Jiang Shujie is a mother of two who also oversees Shantao Buy42’s stores in Shanghai. When she heard about GMI, she was keen to help out.

“I interviewed GlobalMoms Initiative at the start of the year and learnt about their MomStory 100 Program. It struck me that maybe not many people knew about it and I thought we could help promote it by launching this presentation,” she said.

“This exhibition is aimed at moms and is also for anyone who wants to come and see moms’ contributions to their families and society. The moms we have chosen for the exhibition can be considered fairly representative of wider society: some live in difficult situations and have had various struggles, while others have led more settled lives.”

Jiang revealed that the event had received a large number of visitors, but said that men who had visited the exhibition had generally had little to say about the pictures and issues raised by the moms’ stories.

As a mother herself, Jiang hoped that the network of 14 stores provided by Shantao Buy42 would help to spread the word about GlobalMoms Initiative.

Some of the moms that featured had hard-hitting stories. One woman is a designer named Hai Ying, who dealt with feelings of guilt following the discovery of a tumor in her child’s eye that later caused blindness. Wang Lv, in her 40s, was also featured. When she was 10, her brother attempted suicide – something that has had a lifelong impact on her.

Yet many stories were also inspiring. The oldest woman featured was Zhou Xiuwen, who is now in her late 90s and describes herself as an “unqualified mother”. Following her retirement, her health began to fail and she was plagued by numerous ailments throughout her body. Deciding to treat herself, she studied traditional Chinese medicine for eight years in order to learn how to manage her symptoms.

One of the oldest moms featured describes herself as an “unqualified mother” (Photo: CDB)

Outside the Shantao Buy42 store was Tang Rong, selling her own brand of coffee with her impressive daughter Helen. Having made considerable efforts to educate her daughter, who suffers from a disability, she also regularly offers support to other parents with disabled children, including by providing funds for activities.

“I’m here to collaborate with Shantao Buy42 because I want to encourage my daughter to make progress and give her the opportunity to grow in confidence by selling our coffee and serving customers on her own,” said Tang.

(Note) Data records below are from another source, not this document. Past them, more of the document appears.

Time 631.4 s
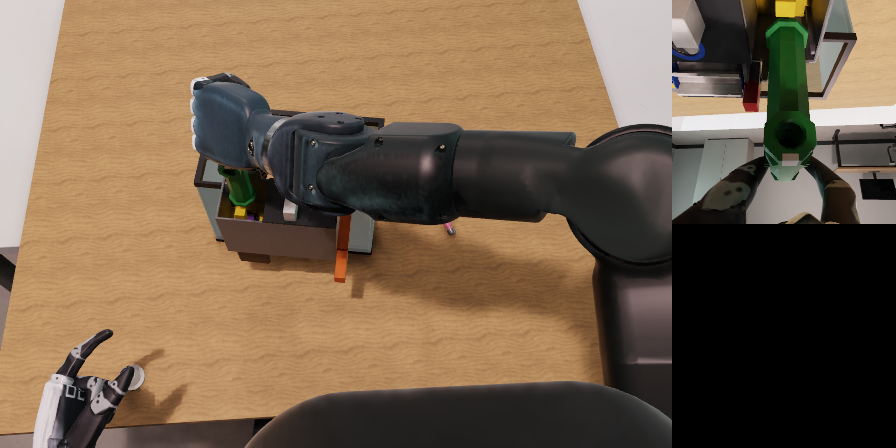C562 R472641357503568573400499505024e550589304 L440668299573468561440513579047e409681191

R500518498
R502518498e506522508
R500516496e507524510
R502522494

Another attendee was Chen Shangshang, a mother of two and chair of Shanghai Guangbo Institute of Further Education, a nonprofit which promotes lifelong learning. With the help of Shanghai Women’s Federation she also set up MamaPro, a project and community dedicated to supporting professional women and empower working moms.

“In addition to professionals and entrepreneurs, MamaPro also helps moms that have left the workforce after having children and who have perhaps not worked for several years and they are keen to be reconnected to society and the community. MamaPro helps them make that transition by holding community events and providing a dedicated work space for them,” said Chen.

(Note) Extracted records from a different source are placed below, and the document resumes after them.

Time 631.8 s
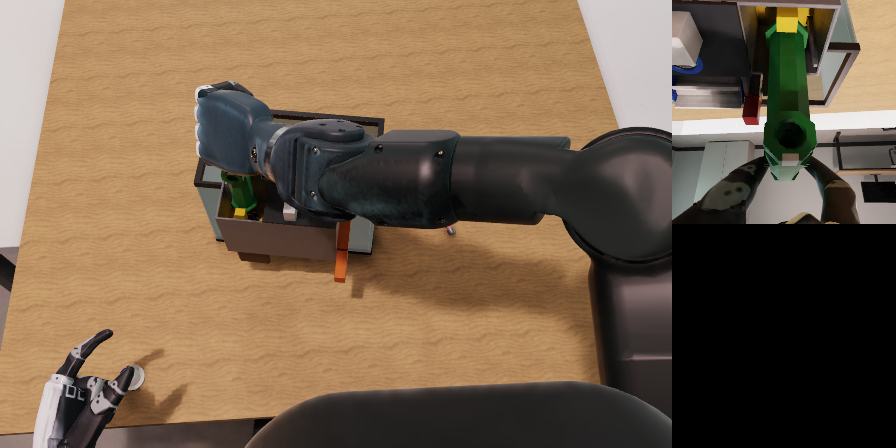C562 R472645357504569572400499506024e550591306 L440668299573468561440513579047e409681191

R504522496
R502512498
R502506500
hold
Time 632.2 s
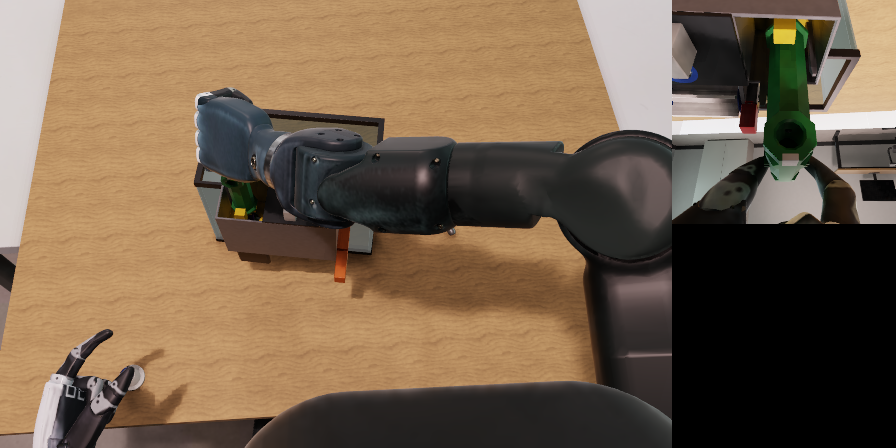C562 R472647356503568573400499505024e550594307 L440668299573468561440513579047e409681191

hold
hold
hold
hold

“I think that the exhibition shows ordinary moms, which makes it easier for people to connect to their stories. The survey of our mama group shows that working moms have lots of challenges, with the top ones being parenting, anxiety – particularly on the issue of education, and their own career development. Many moms suffer from guilt: that they concentrate too much on their jobs at the expense of their children, or that they concentrate too much on their children at the expense of their jobs.”

Chen is keen to encourage mothers to focus more on themselves and to ensure that they rely on other family members and also social support systems to help with childcare.

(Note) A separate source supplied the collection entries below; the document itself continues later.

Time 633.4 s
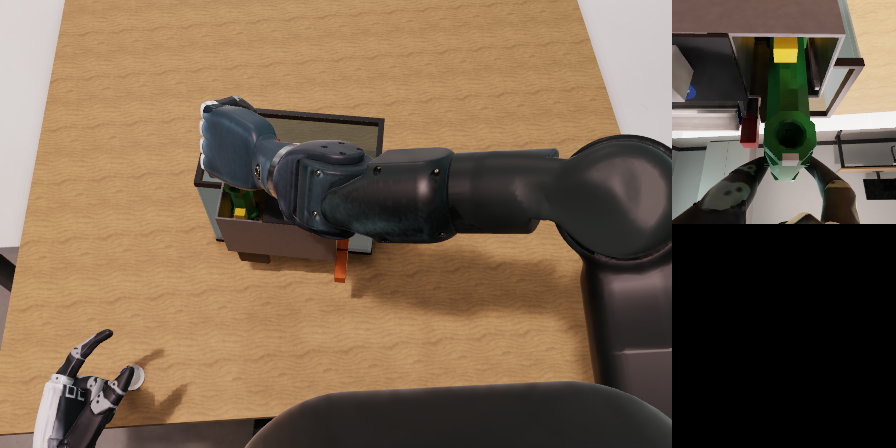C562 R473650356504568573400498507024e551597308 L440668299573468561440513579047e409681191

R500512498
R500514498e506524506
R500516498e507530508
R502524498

Any visitor to the event will have been inspired by some of the women’s stories that featured. And perhaps some will even now look at some of the women in their own lives a little differently. While everyone will take away something different from the stories featured, Jiang Shujie is keen to emphasize how moms often don’t have the luxury of simply focusing on their own desires.

“When a mother makes important decisions, she always must consider the whole family, not only herself.”